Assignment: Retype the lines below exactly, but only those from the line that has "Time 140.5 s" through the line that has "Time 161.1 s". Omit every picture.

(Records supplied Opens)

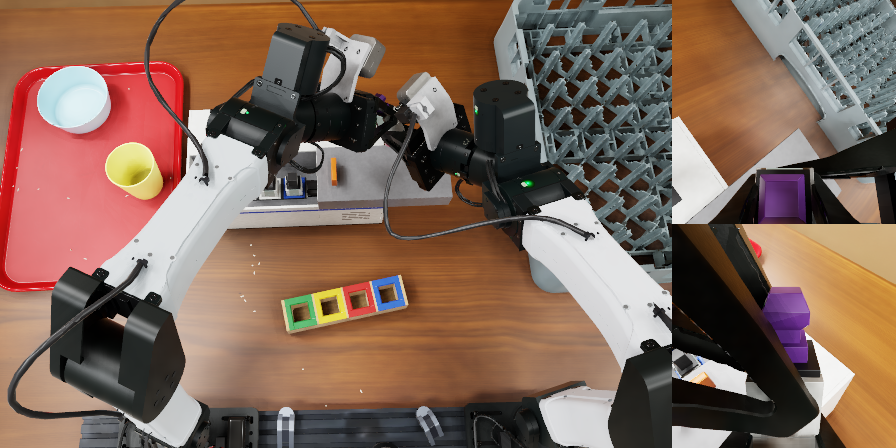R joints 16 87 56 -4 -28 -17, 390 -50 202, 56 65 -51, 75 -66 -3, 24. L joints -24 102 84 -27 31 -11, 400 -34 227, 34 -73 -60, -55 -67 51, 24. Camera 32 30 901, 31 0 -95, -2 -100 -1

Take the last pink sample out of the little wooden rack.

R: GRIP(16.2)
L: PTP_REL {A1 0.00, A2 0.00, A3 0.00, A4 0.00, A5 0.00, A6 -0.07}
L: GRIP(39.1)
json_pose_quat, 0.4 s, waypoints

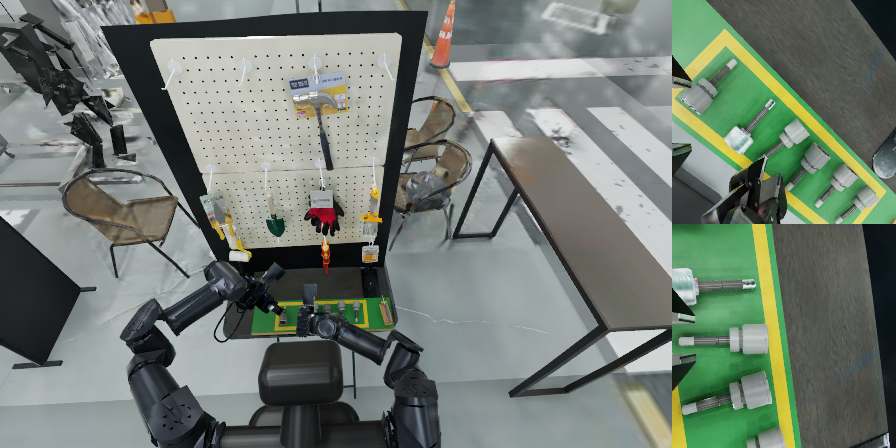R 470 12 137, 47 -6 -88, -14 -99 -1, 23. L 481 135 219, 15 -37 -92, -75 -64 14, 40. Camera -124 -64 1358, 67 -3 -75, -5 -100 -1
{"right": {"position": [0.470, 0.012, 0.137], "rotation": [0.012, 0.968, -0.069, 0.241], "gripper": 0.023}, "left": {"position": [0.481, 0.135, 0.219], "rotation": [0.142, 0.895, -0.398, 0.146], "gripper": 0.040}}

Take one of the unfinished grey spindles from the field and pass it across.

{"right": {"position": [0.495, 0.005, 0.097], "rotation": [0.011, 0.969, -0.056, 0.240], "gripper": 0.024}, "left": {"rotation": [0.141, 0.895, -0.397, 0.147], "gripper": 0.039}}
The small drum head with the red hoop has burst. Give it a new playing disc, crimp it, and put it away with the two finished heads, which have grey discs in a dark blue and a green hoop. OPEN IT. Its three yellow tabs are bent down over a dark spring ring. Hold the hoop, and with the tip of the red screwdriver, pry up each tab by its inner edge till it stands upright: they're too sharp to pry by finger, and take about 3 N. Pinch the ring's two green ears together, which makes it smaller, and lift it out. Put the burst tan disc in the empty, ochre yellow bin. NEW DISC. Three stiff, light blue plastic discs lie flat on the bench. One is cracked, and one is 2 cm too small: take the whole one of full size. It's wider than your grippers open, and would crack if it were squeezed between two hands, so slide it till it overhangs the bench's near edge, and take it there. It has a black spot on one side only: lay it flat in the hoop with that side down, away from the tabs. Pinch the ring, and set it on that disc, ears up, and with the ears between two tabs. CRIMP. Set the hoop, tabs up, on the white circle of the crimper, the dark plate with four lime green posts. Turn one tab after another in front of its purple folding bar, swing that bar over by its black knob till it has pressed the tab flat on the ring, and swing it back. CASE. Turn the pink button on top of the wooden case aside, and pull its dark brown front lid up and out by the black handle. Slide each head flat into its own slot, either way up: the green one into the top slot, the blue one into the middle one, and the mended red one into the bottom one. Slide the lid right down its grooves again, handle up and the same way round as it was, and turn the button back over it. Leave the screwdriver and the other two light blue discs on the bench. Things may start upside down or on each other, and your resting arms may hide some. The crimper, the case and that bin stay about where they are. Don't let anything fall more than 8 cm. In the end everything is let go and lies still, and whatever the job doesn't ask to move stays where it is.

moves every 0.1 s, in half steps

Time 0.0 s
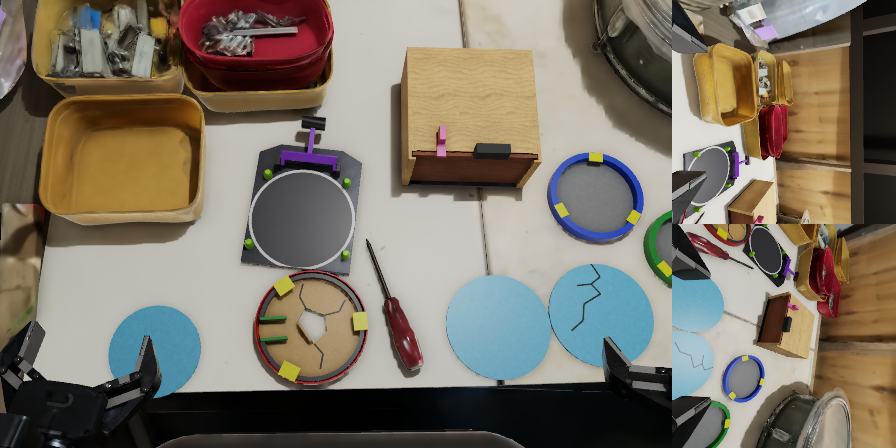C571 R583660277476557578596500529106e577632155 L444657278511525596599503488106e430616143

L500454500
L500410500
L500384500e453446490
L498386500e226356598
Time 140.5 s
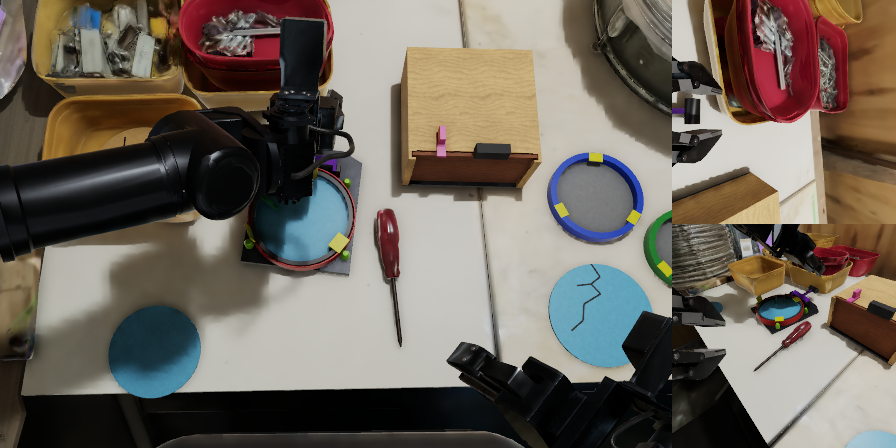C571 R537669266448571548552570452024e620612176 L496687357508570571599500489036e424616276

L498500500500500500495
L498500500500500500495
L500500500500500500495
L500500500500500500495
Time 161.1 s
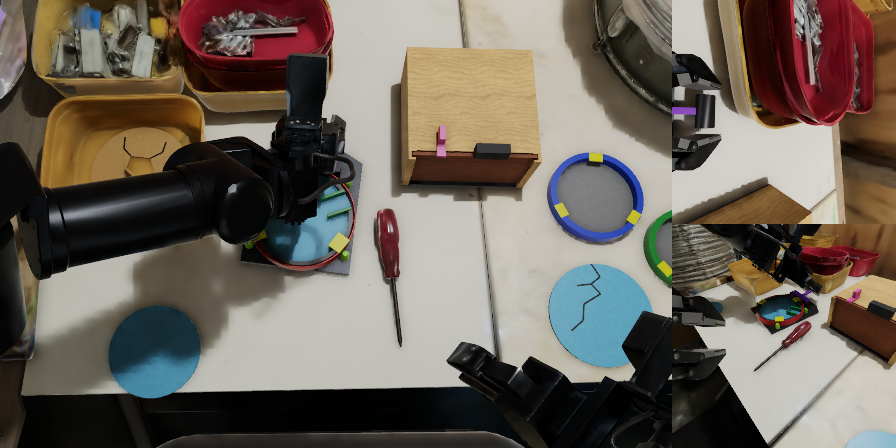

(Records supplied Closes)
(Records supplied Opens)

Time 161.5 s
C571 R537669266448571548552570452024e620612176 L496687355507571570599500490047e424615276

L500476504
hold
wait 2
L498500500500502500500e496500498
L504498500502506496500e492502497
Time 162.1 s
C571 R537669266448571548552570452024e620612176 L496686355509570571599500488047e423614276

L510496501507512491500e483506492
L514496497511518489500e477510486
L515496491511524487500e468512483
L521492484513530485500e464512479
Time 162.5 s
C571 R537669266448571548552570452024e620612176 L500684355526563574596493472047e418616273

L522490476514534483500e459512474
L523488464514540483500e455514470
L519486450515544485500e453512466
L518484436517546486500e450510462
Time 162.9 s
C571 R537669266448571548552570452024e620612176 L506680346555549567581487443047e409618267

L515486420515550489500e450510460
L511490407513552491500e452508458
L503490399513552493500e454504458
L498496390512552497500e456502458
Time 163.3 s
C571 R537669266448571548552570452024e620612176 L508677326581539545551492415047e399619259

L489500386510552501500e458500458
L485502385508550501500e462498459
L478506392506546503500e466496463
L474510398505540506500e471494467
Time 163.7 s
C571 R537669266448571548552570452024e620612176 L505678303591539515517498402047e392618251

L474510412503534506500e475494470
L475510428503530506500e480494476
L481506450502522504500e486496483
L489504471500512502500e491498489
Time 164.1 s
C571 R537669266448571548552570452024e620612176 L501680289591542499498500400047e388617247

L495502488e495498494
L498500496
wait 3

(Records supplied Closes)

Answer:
Time 140.5 s
C571 R537669266448571548552570452024e620612176 L496687357508570571599500489036e424616276

L498500500500500500495
L498500500500500500495
L500500500500500500495
L500500500500500500495
Time 161.1 s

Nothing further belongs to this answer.